LombokPost - Keterlambatan pembayaran gaji Aparatur Sipil Negara (ASN) di Lombok Barat pada awal tahun ini dipastikan bukan karena ketiadaan anggaran.
Kepala Badan Pengelolaan Keuangan dan Aset Daerah (BPKAD) Lombok Barat Baiq Yenni Satria Ekawati menegaskan seluruh hak ASN tetap dibayarkan penuh setelah proses administrasi rampung.
"Keterlambatan gaji terjadi akibat adanya perubahan Struktur Organisasi dan Tata Kerja (SOTK) di sejumlah Organisasi Perangkat Daerah (OPD)," jelas mantan Kepala Dinas Perhubungan Lobar tersebut.

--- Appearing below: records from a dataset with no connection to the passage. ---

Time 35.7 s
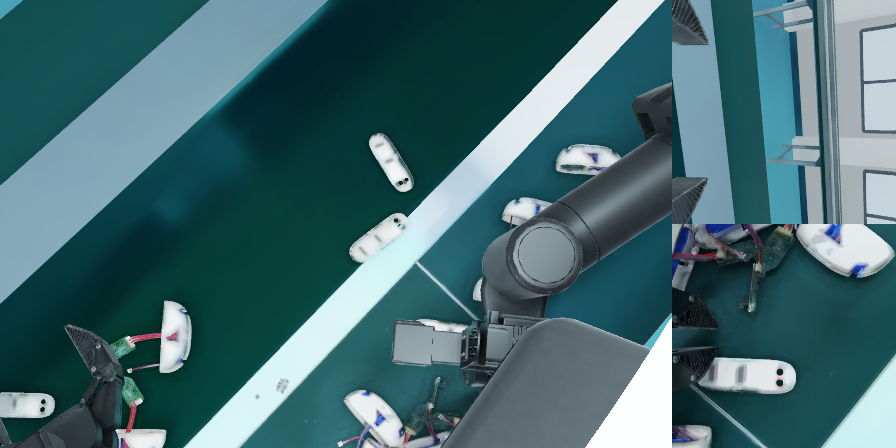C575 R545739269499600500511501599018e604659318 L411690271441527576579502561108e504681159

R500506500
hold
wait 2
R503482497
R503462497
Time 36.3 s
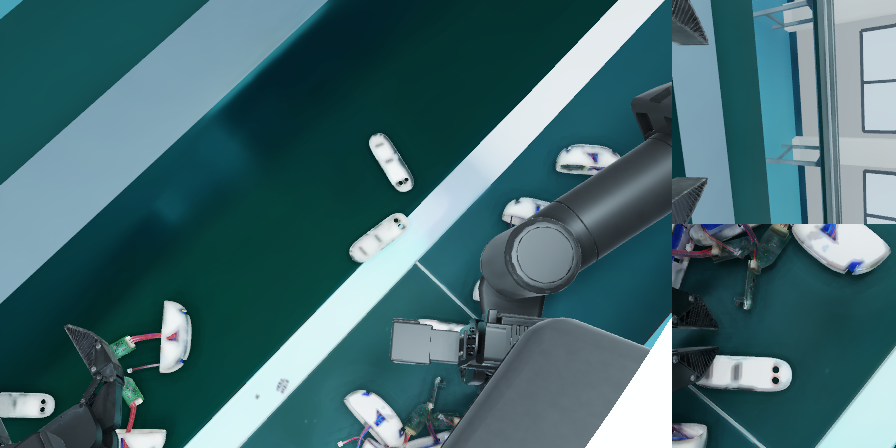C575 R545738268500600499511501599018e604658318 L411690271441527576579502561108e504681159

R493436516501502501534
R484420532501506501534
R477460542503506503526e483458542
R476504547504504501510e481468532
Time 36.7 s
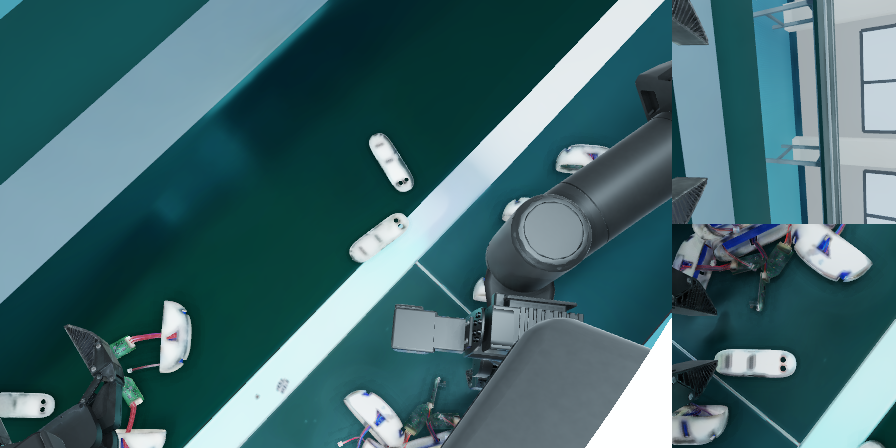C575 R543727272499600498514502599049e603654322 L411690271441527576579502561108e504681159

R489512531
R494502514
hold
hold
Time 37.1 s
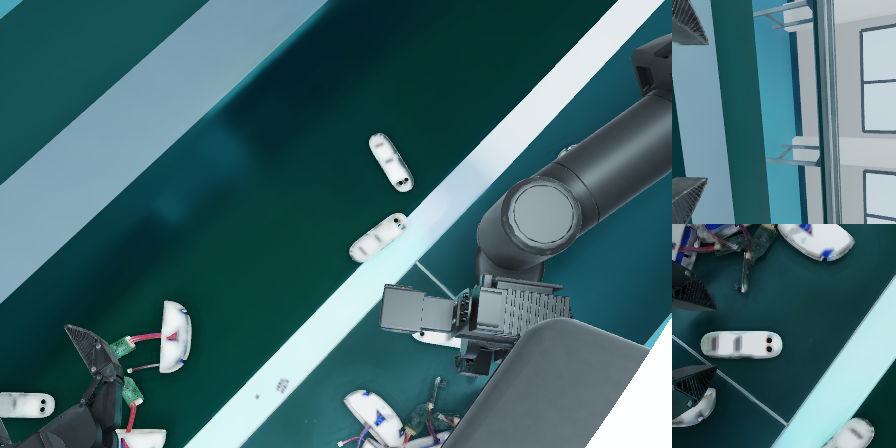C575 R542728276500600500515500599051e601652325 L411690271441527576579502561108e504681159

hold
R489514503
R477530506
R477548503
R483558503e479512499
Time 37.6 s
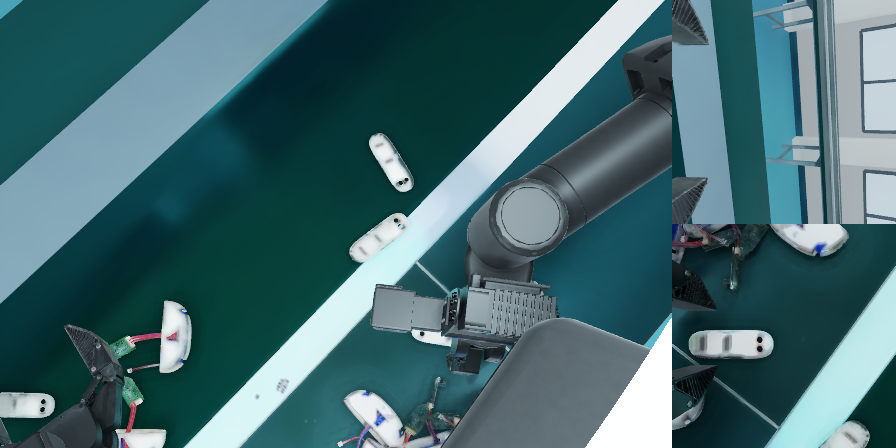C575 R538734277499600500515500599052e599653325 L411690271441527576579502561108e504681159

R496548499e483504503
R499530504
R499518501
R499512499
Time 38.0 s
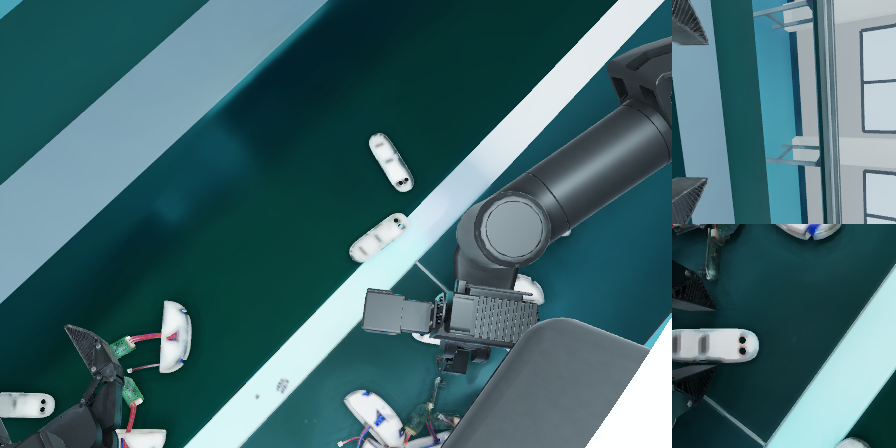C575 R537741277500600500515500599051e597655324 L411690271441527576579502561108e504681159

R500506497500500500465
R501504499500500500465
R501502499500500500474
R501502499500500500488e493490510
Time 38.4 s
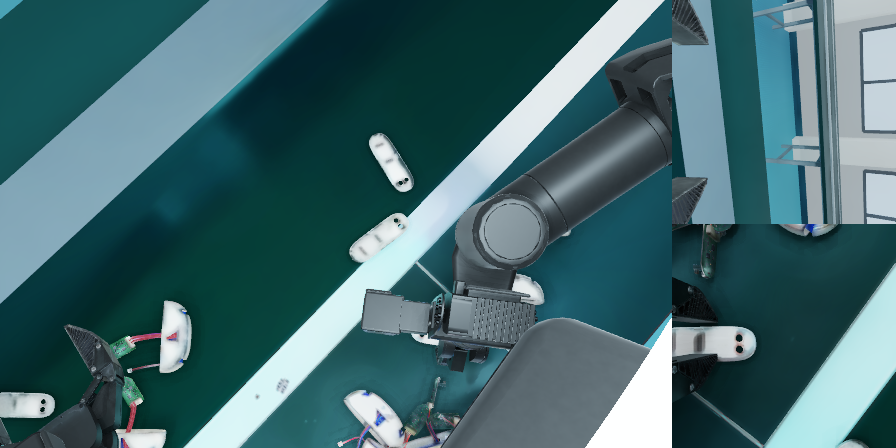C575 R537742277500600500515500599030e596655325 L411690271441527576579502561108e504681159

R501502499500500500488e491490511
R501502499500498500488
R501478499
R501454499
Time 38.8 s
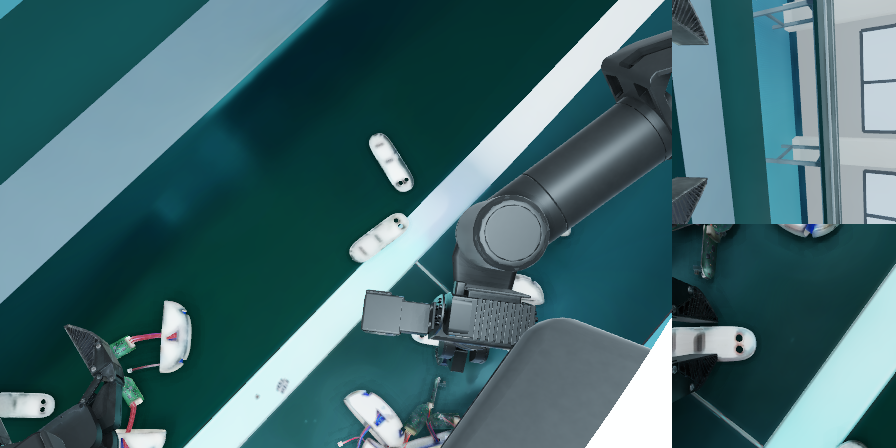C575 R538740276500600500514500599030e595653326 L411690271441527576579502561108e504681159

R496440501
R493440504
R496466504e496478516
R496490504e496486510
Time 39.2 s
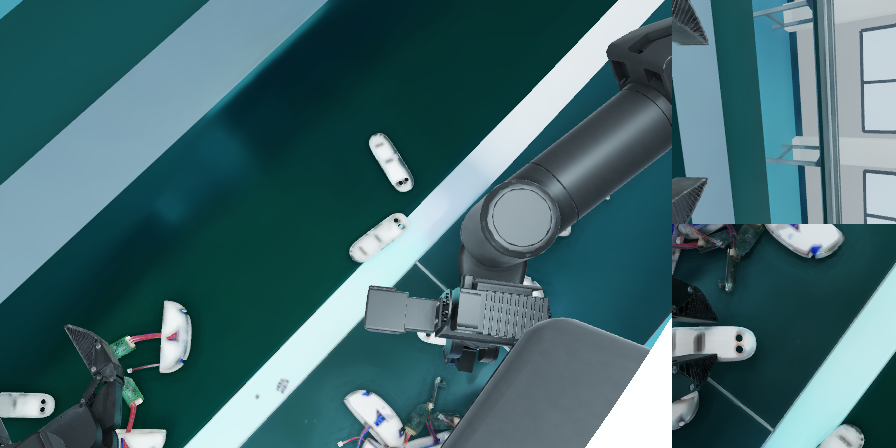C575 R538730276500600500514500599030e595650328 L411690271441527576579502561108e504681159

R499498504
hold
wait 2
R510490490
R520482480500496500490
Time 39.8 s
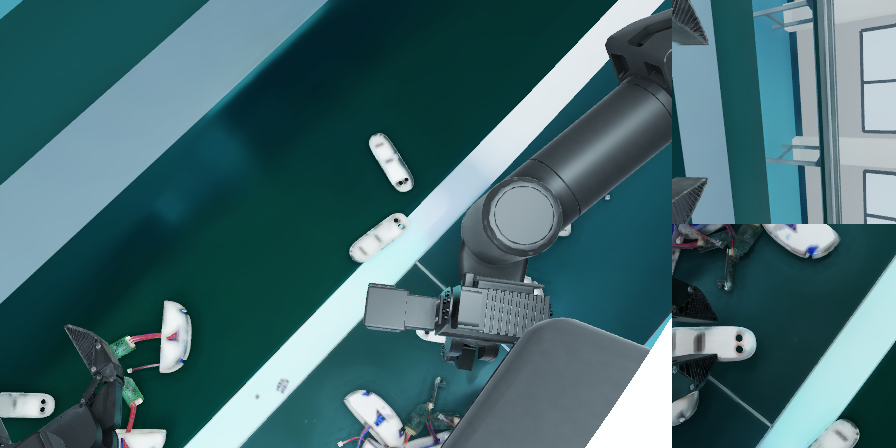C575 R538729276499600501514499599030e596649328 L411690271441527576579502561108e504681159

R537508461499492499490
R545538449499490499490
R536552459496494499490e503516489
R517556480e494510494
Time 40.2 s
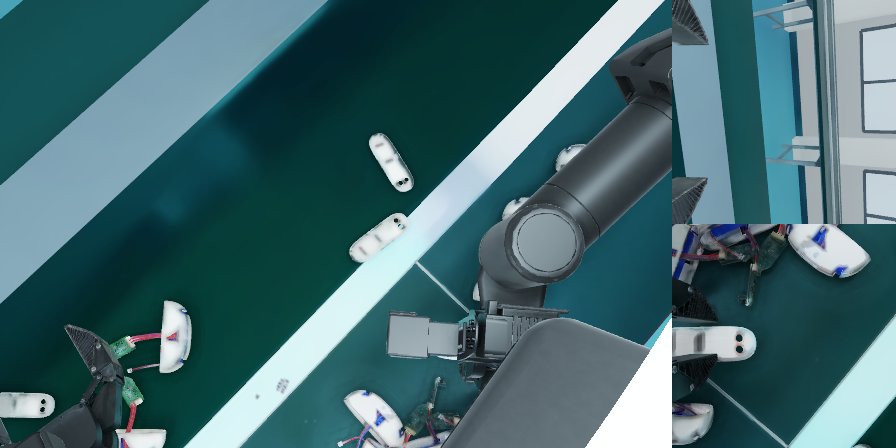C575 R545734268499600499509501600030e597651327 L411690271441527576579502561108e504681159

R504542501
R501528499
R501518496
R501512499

Perubahan tersebut mengharuskan penyesuaian data ASN dalam aplikasi Sistem Pengelolaan ASN (ASNP) yang kini diterapkan secara menyeluruh di Lombok Barat.
“Yang tidak ada perubahan SOTK-nya sedang diproses dulu. Tadi juga ada gangguan di aplikasi, ditambah cuaca yang kurang bersahabat,” ujarnya.
Ia menambahkan, kendala serupa tidak hanya terjadi di Lombok Barat. Bahkan di tingkat provinsi, proses pembayaran gaji ASN juga baru berjalan pada hari yang sama.
Saat ini, BPKAD tengah memprioritaskan pembayaran bagi ASN yang struktur organisasinya tidak berubah.
"Ini murni masalah teknis dan administrasi, bukan gaji ditahan. Uangnya ada," tegas Yenni.
Menurutnya, sejak beberapa hari lalu pihaknya sudah melakukan berbagai upaya, termasuk melaporkan kondisi tersebut kepada Bupati Lombok Barat.
Proses input Surat Perintah Pencairan Dana (SP2D) kini terus berjalan karena sistem pembayaran sudah terintegrasi secara online dengan pihak bank.
Terkait besaran anggaran gaji ASN, Yenni mengakui belum menghafal angka pastinya.
Namun ia memastikan kemampuan keuangan daerah sangat mencukupi.
"Jangankan gaji bulanan, untuk TPP ke-13 saja anggarannya ada," katanya. Ia juga memastikan, ASN yang terdampak perubahan SOTK dan menunggu pelantikan tetap akan menerima haknya.
"Begitu dilantik langsung dibayarkan. Kalau pun selesai akhir Januari, tetap akan dirapel. Tidak ada yang dirugikan," jelasnya.
Yenni meminta ASN bersabar dan tidak khawatir. Ia menegaskan, kondisi seperti ini biasanya memang terjadi di awal tahun, terutama saat ada penyesuaian struktur organisasi yang membutuhkan rekomendasi dari pemerintah pusat.
"Kalau normal kan, tanggal 5 sudah dibayarkan. InsyaAllah segera, bulan ini saja yang berbeda karena ada penggabungan OPD,” pungkasnya.